Limiting your sugar intake
When you’re trying to reduce the sugar in your diet, focusing on minimally processed fruits, vegetables, unsweetened whole-grain products like whole-wheat bread, quinoa, barley and lean proteins is always best, says Hall. “Look for foods that are goods your grandparents would recognize, rather than foods that come from a package.”
If you’re shopping for packaged foods, though, watch out for “healthy” options that can be surprisingly sugary. Many dried, packaged fruits are sweetened with sugar, says Hall. Fruit drinks, nectars, sweetened plant-based milks, flavoured yogurts and coffee-based beverages can pack in added sugar, too.

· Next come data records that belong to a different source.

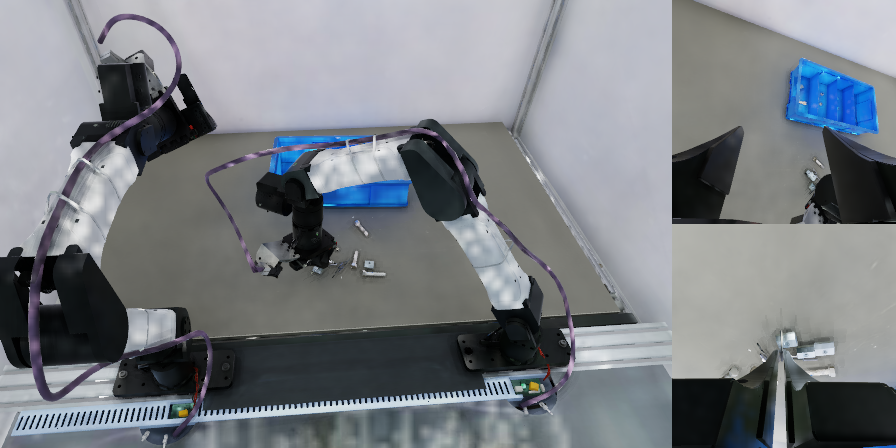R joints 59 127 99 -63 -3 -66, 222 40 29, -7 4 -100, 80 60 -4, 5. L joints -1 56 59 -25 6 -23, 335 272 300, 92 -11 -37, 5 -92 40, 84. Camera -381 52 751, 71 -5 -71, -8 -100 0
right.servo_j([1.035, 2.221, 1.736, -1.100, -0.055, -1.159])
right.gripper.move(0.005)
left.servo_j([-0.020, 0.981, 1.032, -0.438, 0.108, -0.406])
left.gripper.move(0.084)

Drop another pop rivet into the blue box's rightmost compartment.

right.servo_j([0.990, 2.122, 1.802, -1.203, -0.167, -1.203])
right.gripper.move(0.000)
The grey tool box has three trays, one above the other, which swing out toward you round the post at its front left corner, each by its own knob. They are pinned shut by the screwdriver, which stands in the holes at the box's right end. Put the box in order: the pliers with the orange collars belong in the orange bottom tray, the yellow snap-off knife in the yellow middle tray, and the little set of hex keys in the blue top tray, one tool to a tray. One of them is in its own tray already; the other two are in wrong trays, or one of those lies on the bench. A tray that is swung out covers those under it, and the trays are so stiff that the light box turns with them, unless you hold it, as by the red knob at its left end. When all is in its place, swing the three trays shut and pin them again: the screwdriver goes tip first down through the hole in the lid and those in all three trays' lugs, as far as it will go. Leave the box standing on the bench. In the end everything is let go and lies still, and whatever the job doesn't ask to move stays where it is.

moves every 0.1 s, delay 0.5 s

If these sweets make up some of your favourite foods, opt for half-size portions to keep your sugar intake in check. Dilute sweetened drinks with seltzer for a lower-sugar beverage, and mix plain and flavoured Greek yogurt to reduce your sugar intake. If you take milk and sugar in your coffee or tea, try lactose-free milk, which tastes sweeter than plain milk (although it’s not), and you won’t miss the sugar.
Though it may seem difficult to cut sugar at first, your taste buds will adjust over time and you’ll feel satisfied with less sugar. In addition to boosting your overall wellbeing, cutting down sugar can also open the door to an entirely new set of healthier options and recipes to explore.